A star, by default, lets you wait. I saw Grace Jones once, and it seemed as if she deliberately waited for the first Boo birds to arrive on stage. The doors open at 19:00, and without an opening act the crowd has to wait for two hours for miss Monae to arrive. The crowd - who was becoming just a tiny bit restless – seems to immediately have forgotten the wait when the big screen shows Monae doing an opening monologue in character as cyborg Cindy Mayweather. After that Monae gets into overdrive from the get go with ‘Dance or Die’. She plays about the first couple of songs from her last year released debut The ArchAndroid before turning to some of her old staples, the classic Chaplin song ‘Smile’ and the EP hit ‘Sincerely, Jane’, which I still think is on par (if not even better than) any of her new singles.
Those singles, ‘Cold War’ and ‘Tightrope’, are saved for the end of her regular set, and the ten minute encore solely consists of an extended free for all version of ‘Come Alive’, which seems to take after Jimi Hendrix. The middle part of the concert is home to some of the more ballad like songs, during one of which she paints, something that was absent from her previous show in Holland. The singles and ‘Sincerely Jane’ certainly get the crowd going, but for people not hardcore into the material I can see why the middle section could be a bit of a lull.
However, what I like most about this performer is, first of all, how she deliberately creates this collage of influences and works them into the show. Both on the screen behind her, in her performance, in the music, as well as in the playlist before and after the show she uses all the people she loves and admires to craft the thematic ideology that runs through her show. Before and after the show we hear Jimi Hendrix and David Bowie for example, on the screen behind her we see Muhammed Ali and images of Fritz Lang’s Metropolis, and in her songs and performance it is hard not to see the influence of James Brown, David Bowie and even contemporaries like of Montreal. Monae succeeds in translating her ideology onto the stage, an ideology rooted very much in the science-fiction of Lang, Bowie and Philip K. Dick and her African-American Roots like Jazz, Soul, Funk (the attire of the old swing bands, the cape of Brown, Hendrix booming out of the stereo before and after her gig) and Muhammed Ali. These influence all are deliberately embedded in her performance to further create and put into performance her ideas.
After the show is long over she comes back on stage with the whole band and crew to light-heartedly auction off the painting she made during the performance to the person who can answer one of the questions she poses. Where during the performance she always seems in character, here she seems at ease, relaxed, and informal. A divide between the performer and the performance on one hand, and the woman Janelle Monae on the other.

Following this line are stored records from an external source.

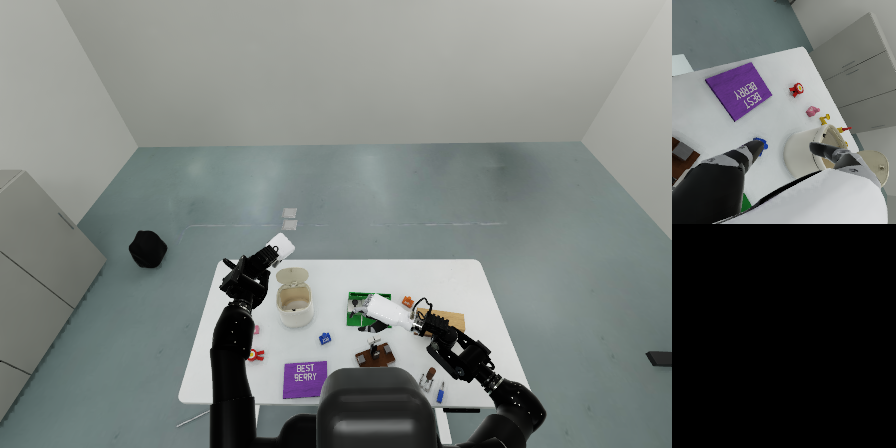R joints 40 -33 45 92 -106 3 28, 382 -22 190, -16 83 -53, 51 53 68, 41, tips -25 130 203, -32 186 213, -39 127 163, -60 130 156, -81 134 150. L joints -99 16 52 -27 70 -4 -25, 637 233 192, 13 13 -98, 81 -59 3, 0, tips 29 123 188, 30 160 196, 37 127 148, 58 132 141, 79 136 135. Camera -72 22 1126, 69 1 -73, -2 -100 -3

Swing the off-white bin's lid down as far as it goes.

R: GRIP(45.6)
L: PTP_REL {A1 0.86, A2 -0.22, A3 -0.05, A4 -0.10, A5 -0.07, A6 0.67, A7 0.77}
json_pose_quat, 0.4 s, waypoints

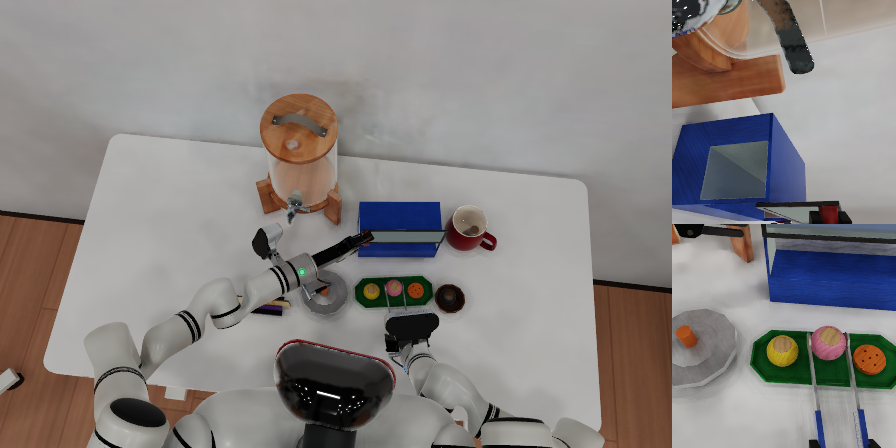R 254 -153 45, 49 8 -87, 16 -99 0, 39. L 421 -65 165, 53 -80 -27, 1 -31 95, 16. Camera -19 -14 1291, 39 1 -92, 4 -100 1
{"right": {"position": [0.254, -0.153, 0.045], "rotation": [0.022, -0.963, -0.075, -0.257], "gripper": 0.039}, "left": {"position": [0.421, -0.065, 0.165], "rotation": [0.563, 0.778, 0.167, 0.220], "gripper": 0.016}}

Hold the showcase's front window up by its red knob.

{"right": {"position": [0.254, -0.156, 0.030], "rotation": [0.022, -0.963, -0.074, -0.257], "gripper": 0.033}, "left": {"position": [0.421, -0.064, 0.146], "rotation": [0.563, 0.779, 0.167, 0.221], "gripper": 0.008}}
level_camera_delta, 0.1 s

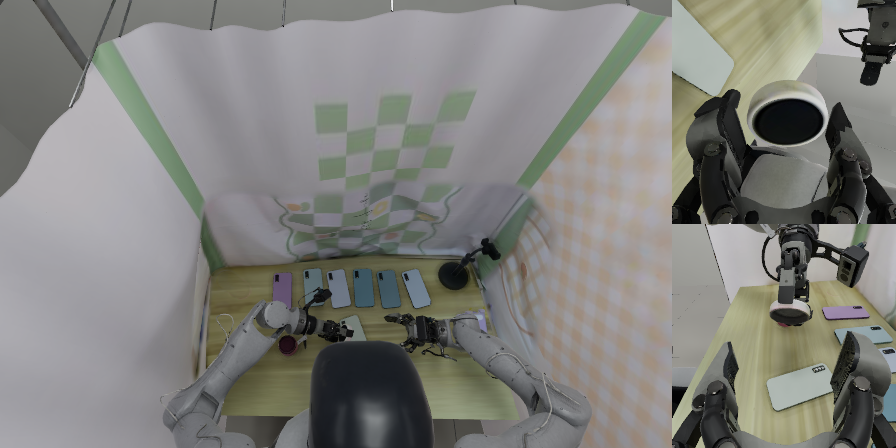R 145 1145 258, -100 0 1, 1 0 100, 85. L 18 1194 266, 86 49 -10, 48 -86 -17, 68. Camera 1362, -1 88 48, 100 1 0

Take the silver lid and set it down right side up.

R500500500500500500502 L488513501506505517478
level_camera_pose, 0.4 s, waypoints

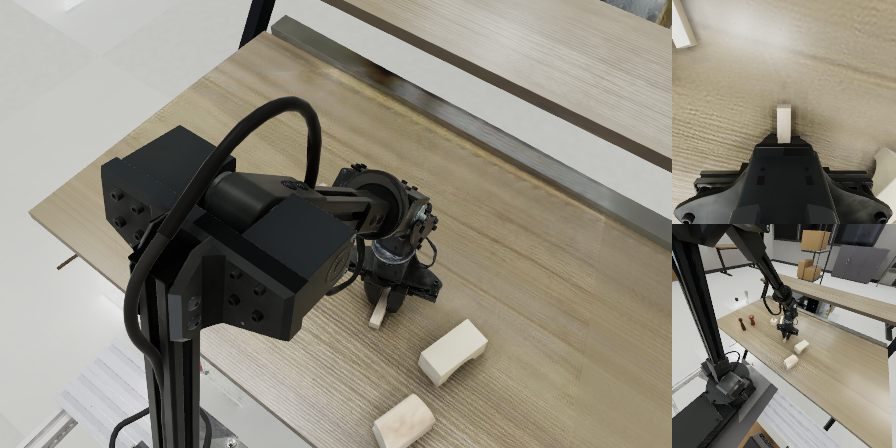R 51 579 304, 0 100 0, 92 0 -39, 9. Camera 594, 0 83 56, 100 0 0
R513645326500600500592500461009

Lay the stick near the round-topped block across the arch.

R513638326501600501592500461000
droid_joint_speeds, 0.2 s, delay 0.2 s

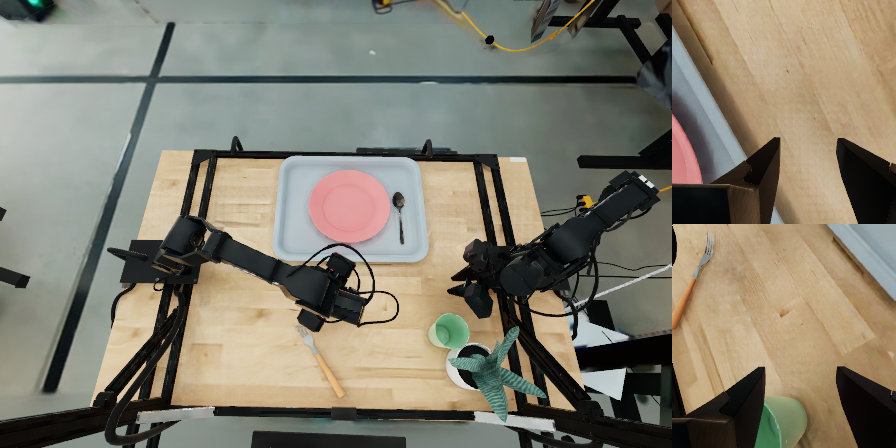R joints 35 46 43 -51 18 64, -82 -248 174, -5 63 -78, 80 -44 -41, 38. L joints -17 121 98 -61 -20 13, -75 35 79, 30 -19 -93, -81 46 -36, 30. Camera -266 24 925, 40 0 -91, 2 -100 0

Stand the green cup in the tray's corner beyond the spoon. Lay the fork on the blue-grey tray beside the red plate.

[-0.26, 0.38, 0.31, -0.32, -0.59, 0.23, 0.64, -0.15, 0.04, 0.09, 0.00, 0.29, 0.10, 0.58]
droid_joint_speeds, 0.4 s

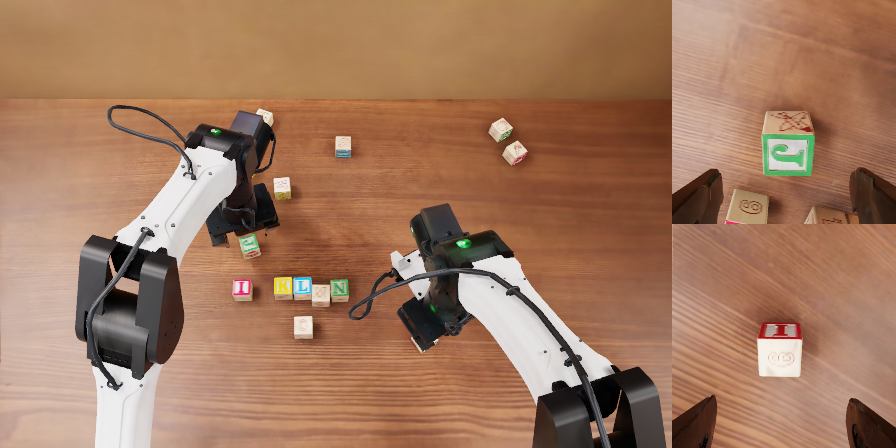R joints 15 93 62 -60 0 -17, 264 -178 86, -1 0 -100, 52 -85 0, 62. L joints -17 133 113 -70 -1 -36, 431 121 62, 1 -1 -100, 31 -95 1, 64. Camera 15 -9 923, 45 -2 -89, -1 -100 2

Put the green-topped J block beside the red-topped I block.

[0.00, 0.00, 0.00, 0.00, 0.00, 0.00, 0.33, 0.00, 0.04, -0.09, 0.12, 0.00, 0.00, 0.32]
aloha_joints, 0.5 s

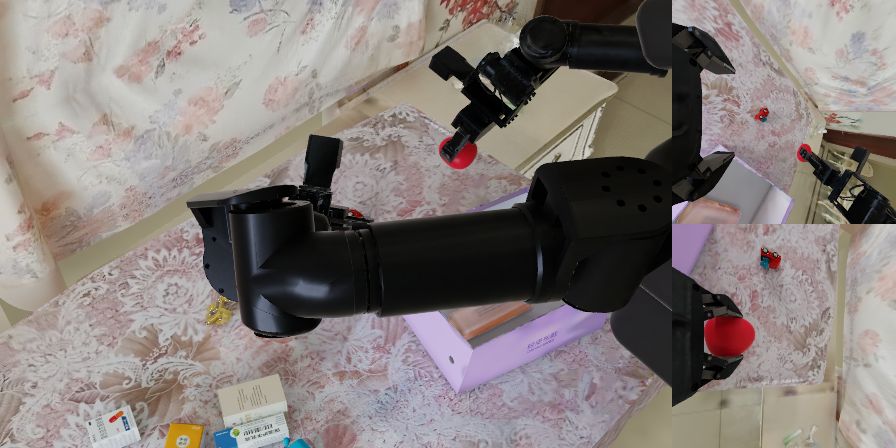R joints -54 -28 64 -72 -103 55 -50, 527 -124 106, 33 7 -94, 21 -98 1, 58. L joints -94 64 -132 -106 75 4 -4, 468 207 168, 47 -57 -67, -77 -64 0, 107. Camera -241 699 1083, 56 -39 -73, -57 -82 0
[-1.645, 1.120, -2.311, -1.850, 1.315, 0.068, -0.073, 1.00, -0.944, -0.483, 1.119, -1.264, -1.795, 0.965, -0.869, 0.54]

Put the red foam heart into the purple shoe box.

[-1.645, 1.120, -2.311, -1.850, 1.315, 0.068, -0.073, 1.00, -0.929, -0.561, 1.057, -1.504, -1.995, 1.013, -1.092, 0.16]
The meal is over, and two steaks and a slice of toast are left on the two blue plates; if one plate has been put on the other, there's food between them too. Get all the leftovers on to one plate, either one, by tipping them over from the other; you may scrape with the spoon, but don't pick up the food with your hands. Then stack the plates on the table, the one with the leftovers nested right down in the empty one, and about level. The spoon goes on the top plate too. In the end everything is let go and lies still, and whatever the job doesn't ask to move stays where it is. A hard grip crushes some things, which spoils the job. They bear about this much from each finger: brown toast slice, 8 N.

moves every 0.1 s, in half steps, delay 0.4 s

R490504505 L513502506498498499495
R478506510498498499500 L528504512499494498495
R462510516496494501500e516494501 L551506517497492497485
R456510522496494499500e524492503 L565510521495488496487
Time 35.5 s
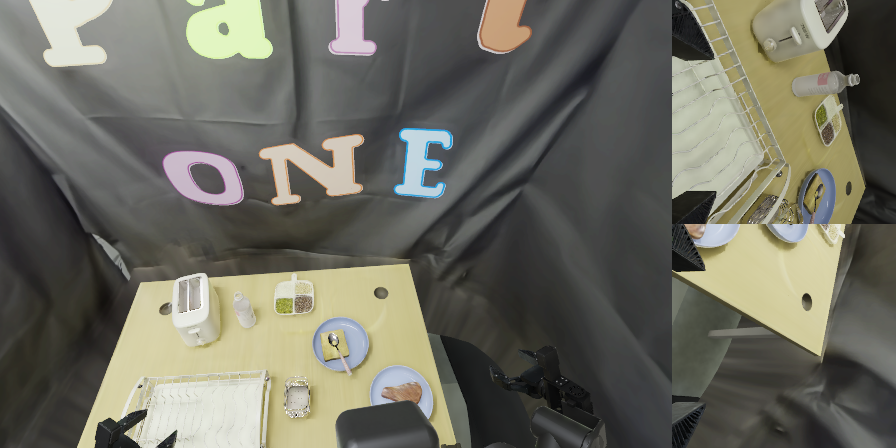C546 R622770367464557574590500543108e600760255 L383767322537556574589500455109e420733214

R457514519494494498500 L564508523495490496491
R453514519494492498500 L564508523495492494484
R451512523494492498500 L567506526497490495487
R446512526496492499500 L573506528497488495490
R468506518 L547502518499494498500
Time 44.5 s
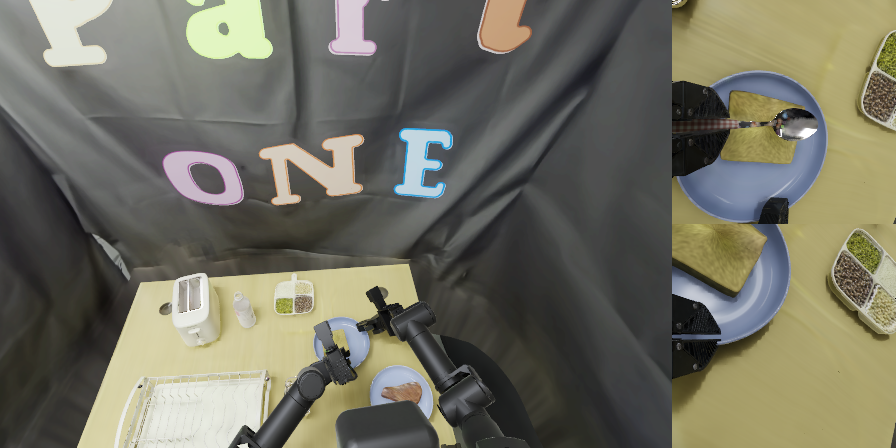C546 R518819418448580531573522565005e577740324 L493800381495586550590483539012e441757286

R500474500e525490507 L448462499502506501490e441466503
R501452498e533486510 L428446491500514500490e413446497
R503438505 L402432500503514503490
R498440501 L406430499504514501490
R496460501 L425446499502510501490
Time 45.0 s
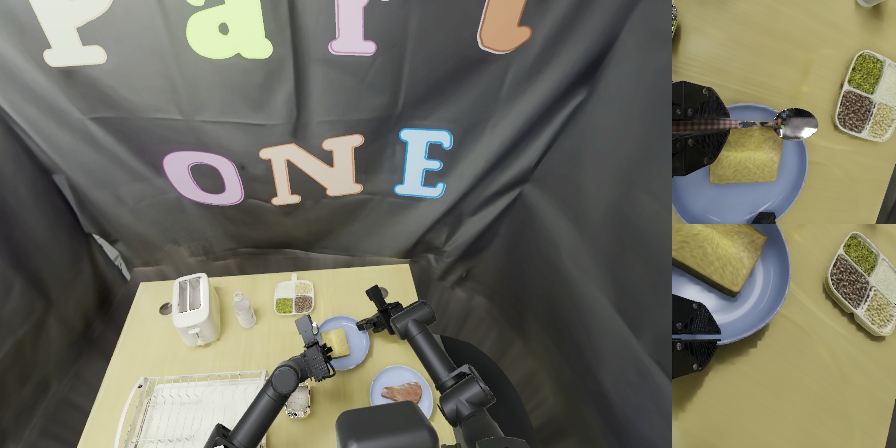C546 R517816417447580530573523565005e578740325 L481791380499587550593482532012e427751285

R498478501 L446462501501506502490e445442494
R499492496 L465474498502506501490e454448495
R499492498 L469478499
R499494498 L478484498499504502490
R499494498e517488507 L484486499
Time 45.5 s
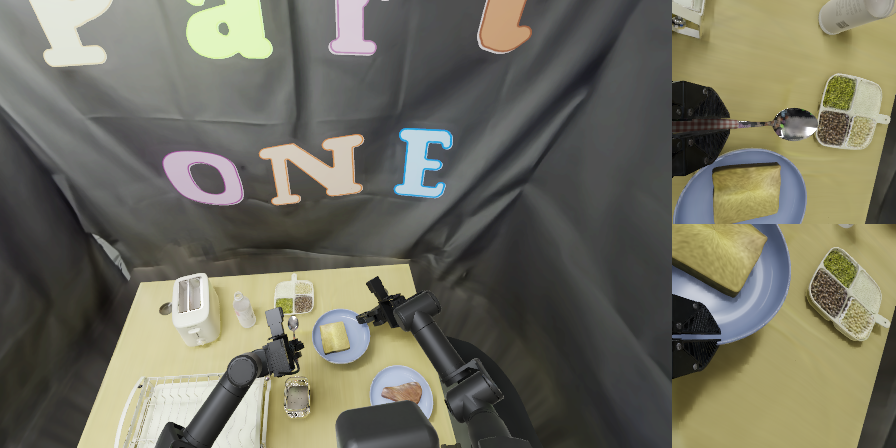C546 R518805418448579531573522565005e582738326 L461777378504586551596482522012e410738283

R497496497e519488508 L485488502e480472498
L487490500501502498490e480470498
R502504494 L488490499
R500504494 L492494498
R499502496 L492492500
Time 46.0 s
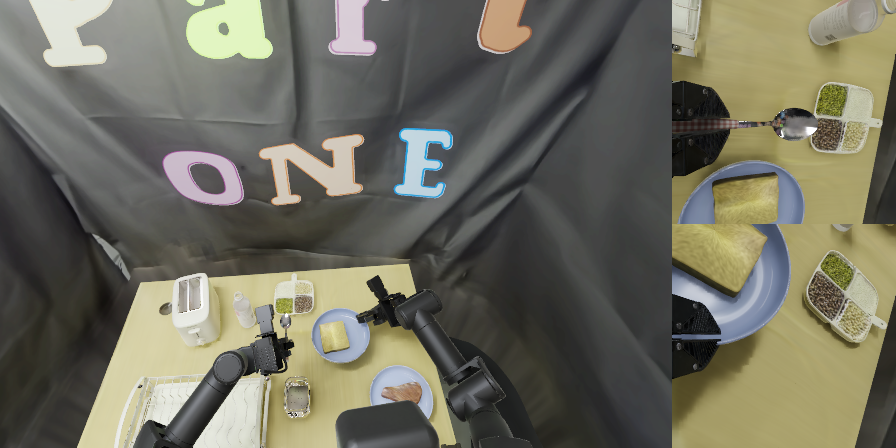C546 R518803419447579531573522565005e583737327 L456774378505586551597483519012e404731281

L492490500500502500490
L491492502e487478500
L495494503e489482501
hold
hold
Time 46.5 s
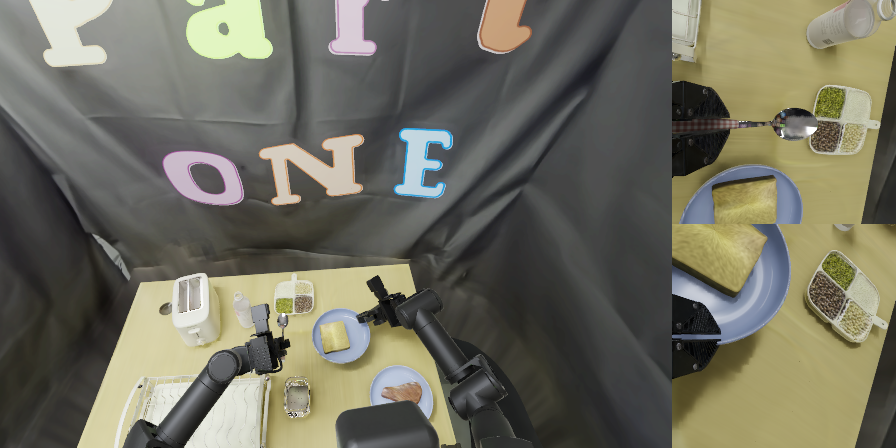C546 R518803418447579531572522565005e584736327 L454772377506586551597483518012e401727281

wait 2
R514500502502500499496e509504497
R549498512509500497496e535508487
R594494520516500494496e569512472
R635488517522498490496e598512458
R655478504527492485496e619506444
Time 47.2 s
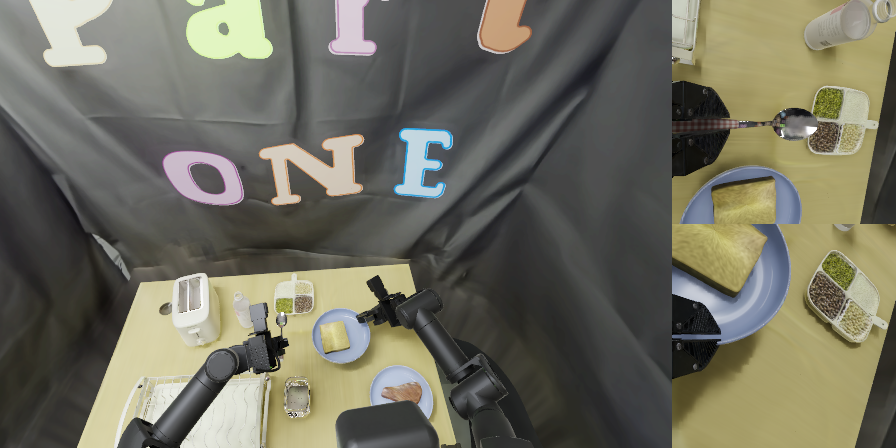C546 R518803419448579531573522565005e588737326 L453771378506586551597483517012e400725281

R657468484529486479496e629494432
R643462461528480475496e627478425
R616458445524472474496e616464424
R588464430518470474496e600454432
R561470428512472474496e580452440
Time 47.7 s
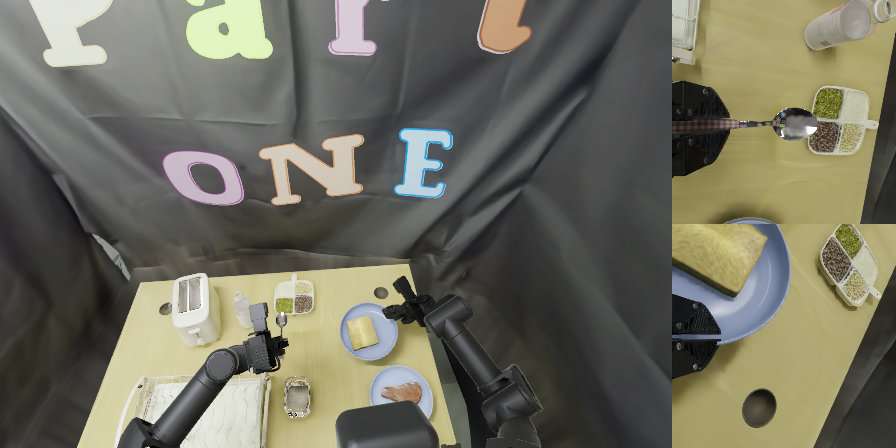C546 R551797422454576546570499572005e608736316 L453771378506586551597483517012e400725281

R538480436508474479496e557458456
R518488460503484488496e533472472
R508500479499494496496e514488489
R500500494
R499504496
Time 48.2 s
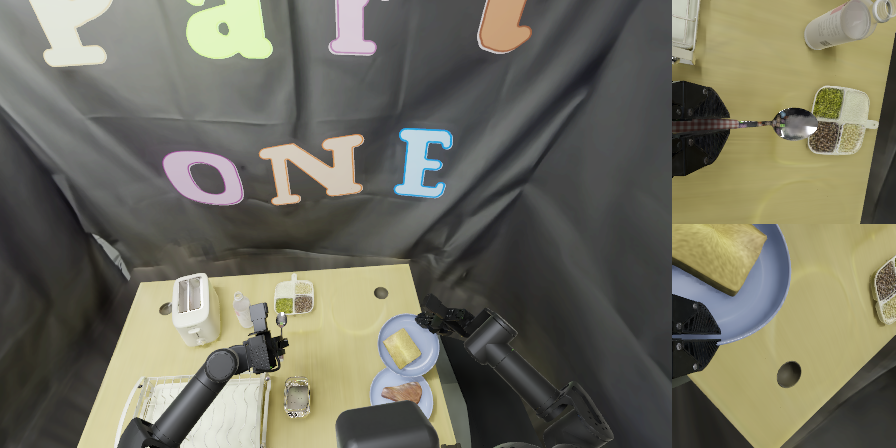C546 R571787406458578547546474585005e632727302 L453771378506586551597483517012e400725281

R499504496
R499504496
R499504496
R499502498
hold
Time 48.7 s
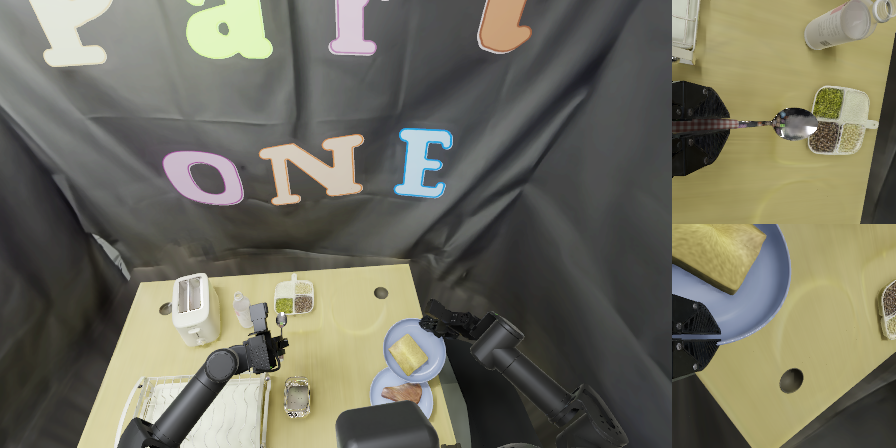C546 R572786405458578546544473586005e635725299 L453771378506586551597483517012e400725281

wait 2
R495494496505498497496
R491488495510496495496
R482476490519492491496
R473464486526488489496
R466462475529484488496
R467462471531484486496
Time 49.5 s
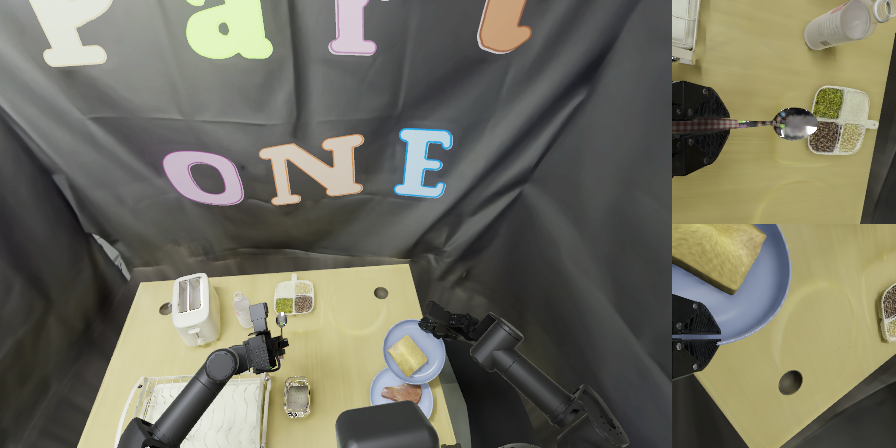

That she has the tunes to skyrocket her into stardom I think no one doubted, but the most impressive thing for me – and what to me sets her apart from a whole host of other mainstream artists – is how she so post-modernly is able to convey her ideas and put them into a well-crafted performance. Maybe there are better pop shows out there where the hits keep on coming and coming, but what Monae does borders not only on Pop, it borders on performance art, and that is what sets her apart from the pack for me.